4. Spread out the kale onto the prepared baking sheet into a single layer, being sure not to overcrowd the kale.
5. Bake for 10 minutes, rotate the pan, and bake for another 12-15 minutes more until the kale begins to firm up. The kale will look shrunken, but this is normal. I bake for 25 mins. total in my oven.
6. Cool the kale on the sheet for 3 minutes before digging in! This really makes all the difference! Enjoy immediately as they lose their crispiness with time.
7. Repeat this process for the other half of the bunch.
Healthy 5-Ingredient Granola Bars
Store-bought granola bars can be full of sugar and surprisingly unhealthy. But if you make them at home, you can save money and control what sweeteners are used. This recipe by Minimalist Baker is easy to throw together and only requires 5 ingredients!
- 1 heaping cup packed dates, pitted
- 1/4 cup maple syrup, agave nectar, or honey
- 1/4 cup creamy salted natural peanut butter or almond butter
- 1 cup roasted unsalted almonds, loosely chopped
- 1 1/2 cups rolled oats
Optional additions: chocolate chips, dried fruit, nuts, banana chips, vanilla, etc.
1. Process dates in a food processor until small bits remain (about 1 minute). It should form a “dough” like consistency.
2. Place oats, almonds and dates in a large mixing bowl – set aside.
3. Warm honey and peanut butter in a small saucepan over low heat. Stir and pour over oat mixture and then mix, breaking up the dates to disperse throughout.
4. Once thoroughly mixed, transfer to an 8×8-inch baking dish or other small pan lined with plastic wrap or parchment paper so they lift out easily.
5. Press down firmly until uniformly flattened – I use something flat, like a drinking glass, to press down and really pack the bars, which helps them hold together better.
6. Cover with parchment or plastic wrap, and let firm up in fridge or freezer for 15-20 minutes.
7. Remove bars from pan and chop into 10 even bars (or 9 squares). Store in an airtight container for up to a few days.
Check out the restaurant’s menu and nutrition information before you go
Choosing the healthiest option at a restaurant can be difficult in the moment. You’re trying to hold a conversation with your friends or family while also reading the menu; it’s hard not to be influenced by other people’s choice; and, when you’re desperately hungry, your eyes tend to be bigger than your stomach.

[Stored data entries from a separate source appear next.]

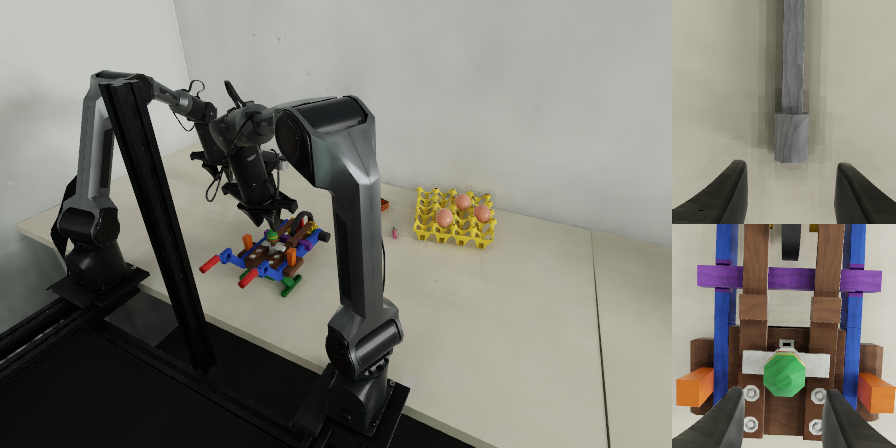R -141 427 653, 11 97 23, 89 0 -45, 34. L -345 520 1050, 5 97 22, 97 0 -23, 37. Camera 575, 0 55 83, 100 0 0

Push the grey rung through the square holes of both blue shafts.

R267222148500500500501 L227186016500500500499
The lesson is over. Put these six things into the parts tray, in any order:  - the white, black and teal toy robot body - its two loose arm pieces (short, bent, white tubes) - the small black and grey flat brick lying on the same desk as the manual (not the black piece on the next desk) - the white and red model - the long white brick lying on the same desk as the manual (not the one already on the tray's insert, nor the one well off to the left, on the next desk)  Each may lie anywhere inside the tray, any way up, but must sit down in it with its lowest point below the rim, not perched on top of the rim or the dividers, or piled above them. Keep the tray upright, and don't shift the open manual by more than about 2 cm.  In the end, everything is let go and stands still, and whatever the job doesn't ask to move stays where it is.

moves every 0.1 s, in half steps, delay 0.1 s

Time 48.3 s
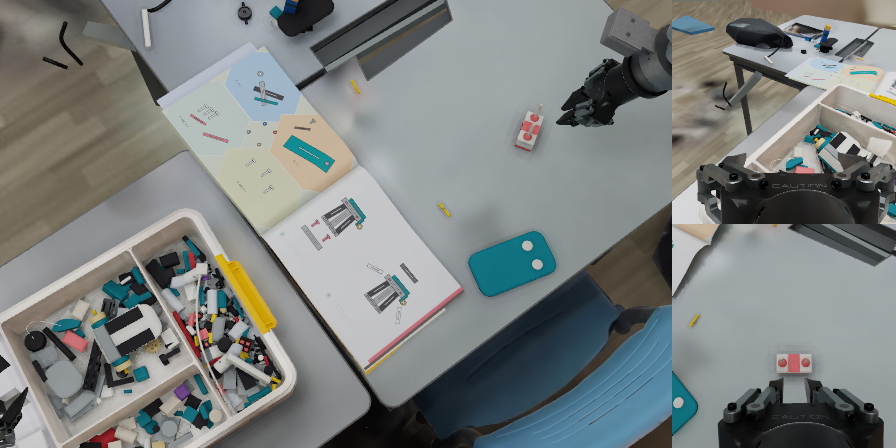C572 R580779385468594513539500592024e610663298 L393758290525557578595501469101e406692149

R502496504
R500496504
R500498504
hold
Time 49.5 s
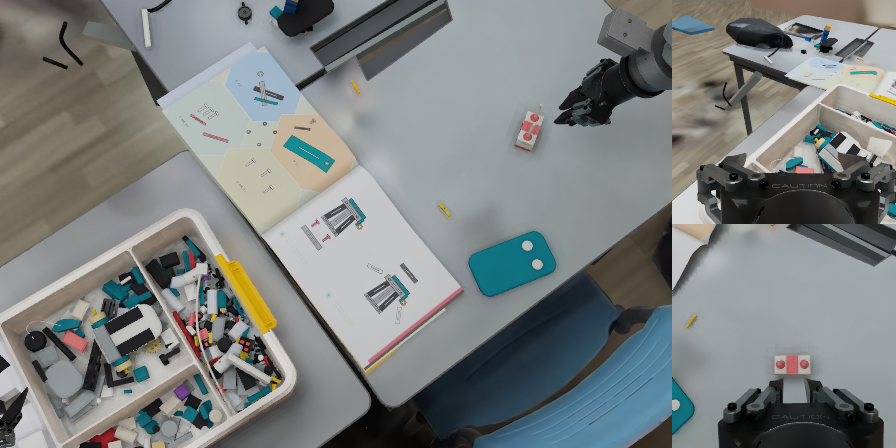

By looking at the menu online beforehand, you can make a more informed choice. You may even have access to nutritional information that isn’t readily available at the restaurant itself.
Check out MyFitnessPal for an easy, user-friendly way to track calories – they also have nutritional information in their database from most restaurant chains.
Have dessert once a day, not for every meal
When you’re in “vacation mode,” it’s easy to overindulge for every meal. The secret is to limit yourself to one indulgence once a day. If you’re planning to have an amazing dessert after dinner, focus on that, and say no to any other indulgences that day. It’s all about compromise!
Everything in moderation, including moderation
Last but not least, don’t forget that you’re on vacation and it’s okay to forget about your healthy eating plan once in awhile. Give yourself a well-deserved break and focus on returning to your plan as soon as the vacation is over.